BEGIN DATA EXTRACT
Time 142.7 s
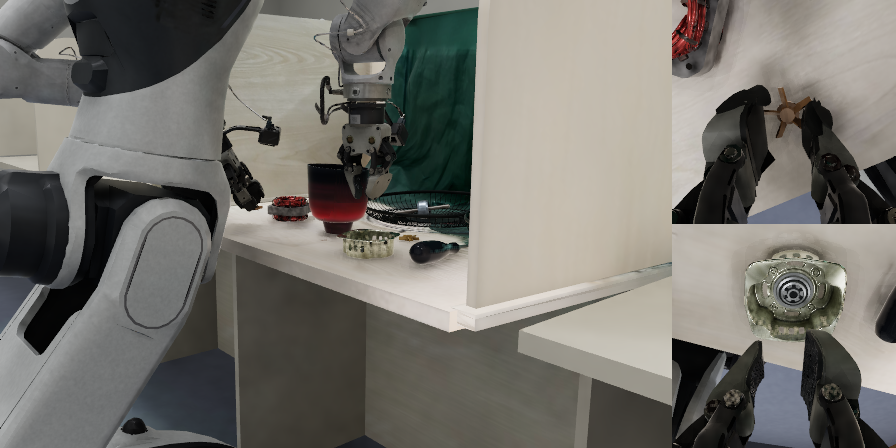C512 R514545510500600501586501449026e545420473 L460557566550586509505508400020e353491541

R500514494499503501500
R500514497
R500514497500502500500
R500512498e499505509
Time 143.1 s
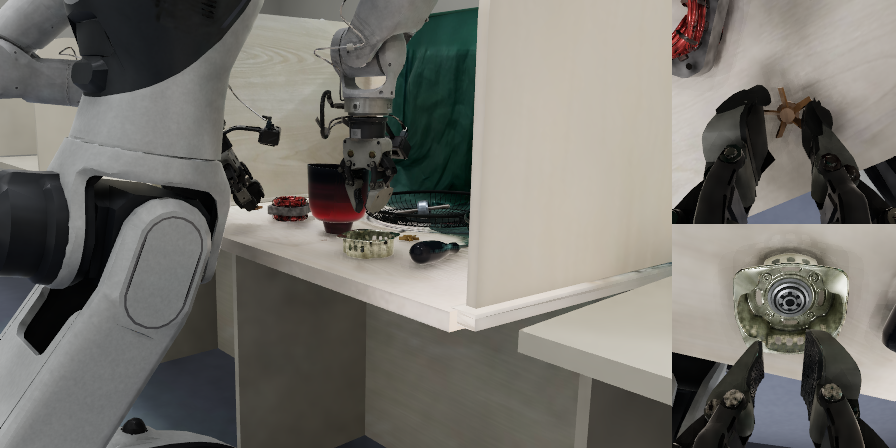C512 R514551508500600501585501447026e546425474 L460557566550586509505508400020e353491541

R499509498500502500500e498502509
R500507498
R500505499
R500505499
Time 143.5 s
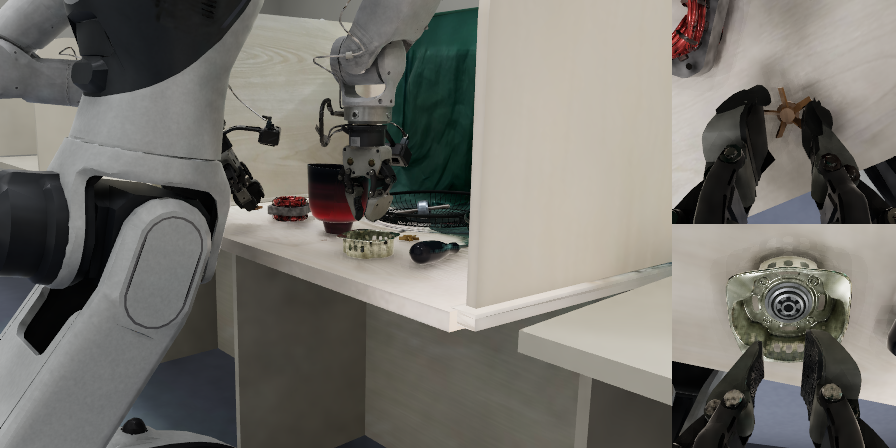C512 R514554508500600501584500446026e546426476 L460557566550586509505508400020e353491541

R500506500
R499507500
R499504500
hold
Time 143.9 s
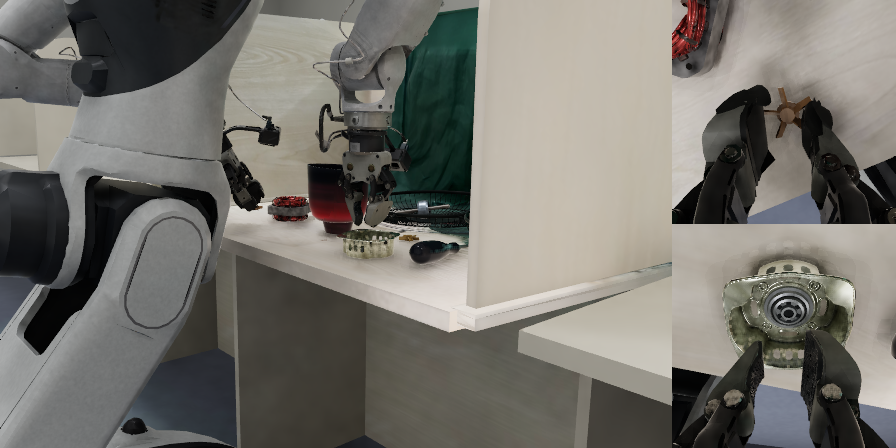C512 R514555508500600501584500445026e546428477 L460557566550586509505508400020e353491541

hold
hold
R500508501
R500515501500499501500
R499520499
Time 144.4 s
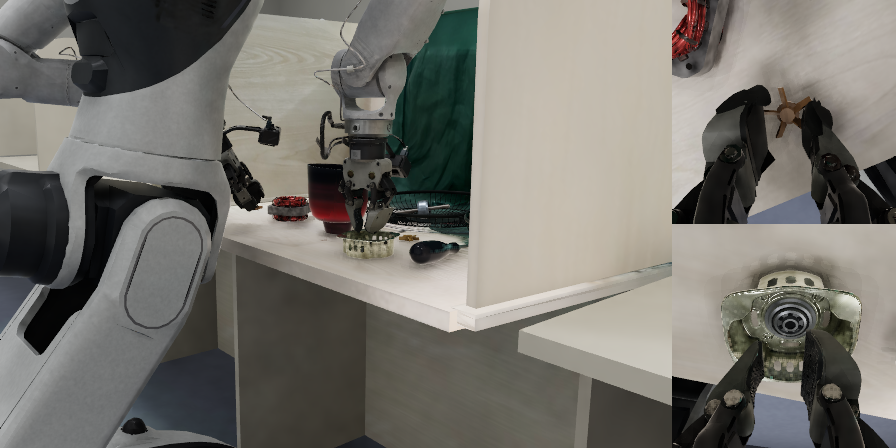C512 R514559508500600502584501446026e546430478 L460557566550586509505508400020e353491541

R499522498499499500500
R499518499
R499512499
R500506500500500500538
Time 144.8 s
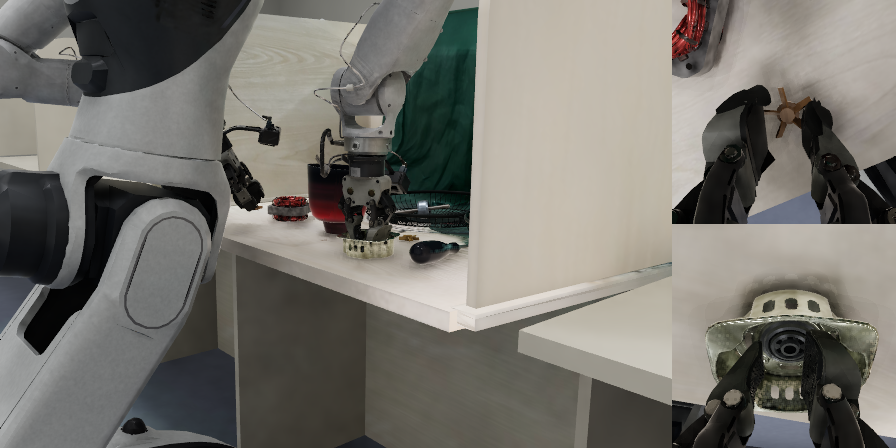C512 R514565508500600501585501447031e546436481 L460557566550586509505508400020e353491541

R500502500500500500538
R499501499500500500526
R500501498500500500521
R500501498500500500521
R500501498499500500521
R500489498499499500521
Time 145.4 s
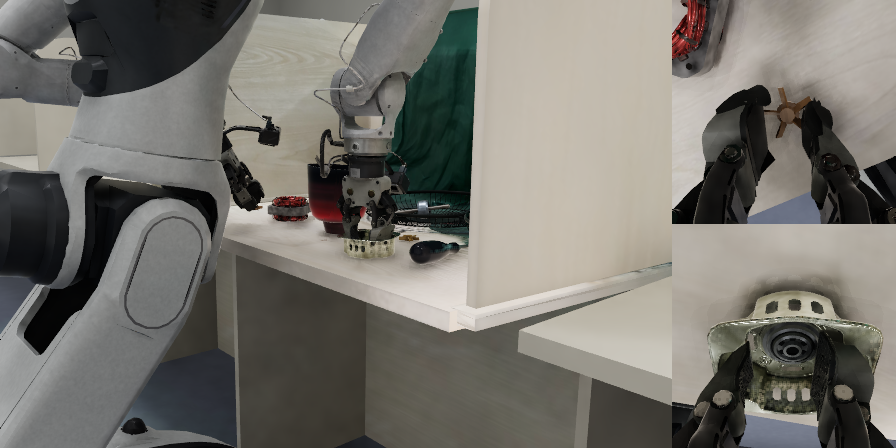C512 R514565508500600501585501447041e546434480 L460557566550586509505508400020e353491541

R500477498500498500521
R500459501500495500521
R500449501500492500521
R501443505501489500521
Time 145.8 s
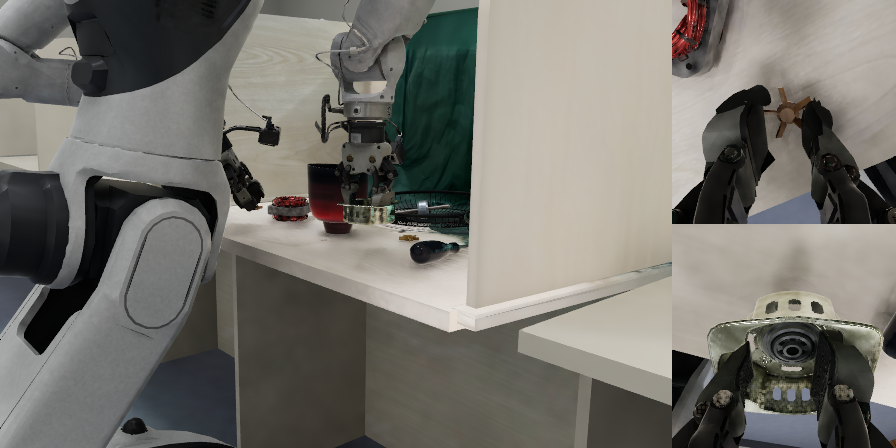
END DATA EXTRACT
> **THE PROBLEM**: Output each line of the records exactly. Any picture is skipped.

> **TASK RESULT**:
Time 142.7 s
C512 R514545510500600501586501449026e545420473 L460557566550586509505508400020e353491541

R500514494499503501500
R500514497
R500514497500502500500
R500512498e499505509
Time 143.1 s
C512 R514551508500600501585501447026e546425474 L460557566550586509505508400020e353491541

R499509498500502500500e498502509
R500507498
R500505499
R500505499
Time 143.5 s
C512 R514554508500600501584500446026e546426476 L460557566550586509505508400020e353491541

R500506500
R499507500
R499504500
hold
Time 143.9 s
C512 R514555508500600501584500445026e546428477 L460557566550586509505508400020e353491541

hold
hold
R500508501
R500515501500499501500
R499520499
Time 144.4 s
C512 R514559508500600502584501446026e546430478 L460557566550586509505508400020e353491541

R499522498499499500500
R499518499
R499512499
R500506500500500500538
Time 144.8 s
C512 R514565508500600501585501447031e546436481 L460557566550586509505508400020e353491541

R500502500500500500538
R499501499500500500526
R500501498500500500521
R500501498500500500521
R500501498499500500521
R500489498499499500521
Time 145.4 s
C512 R514565508500600501585501447041e546434480 L460557566550586509505508400020e353491541

R500477498500498500521
R500459501500495500521
R500449501500492500521
R501443505501489500521
Time 145.8 s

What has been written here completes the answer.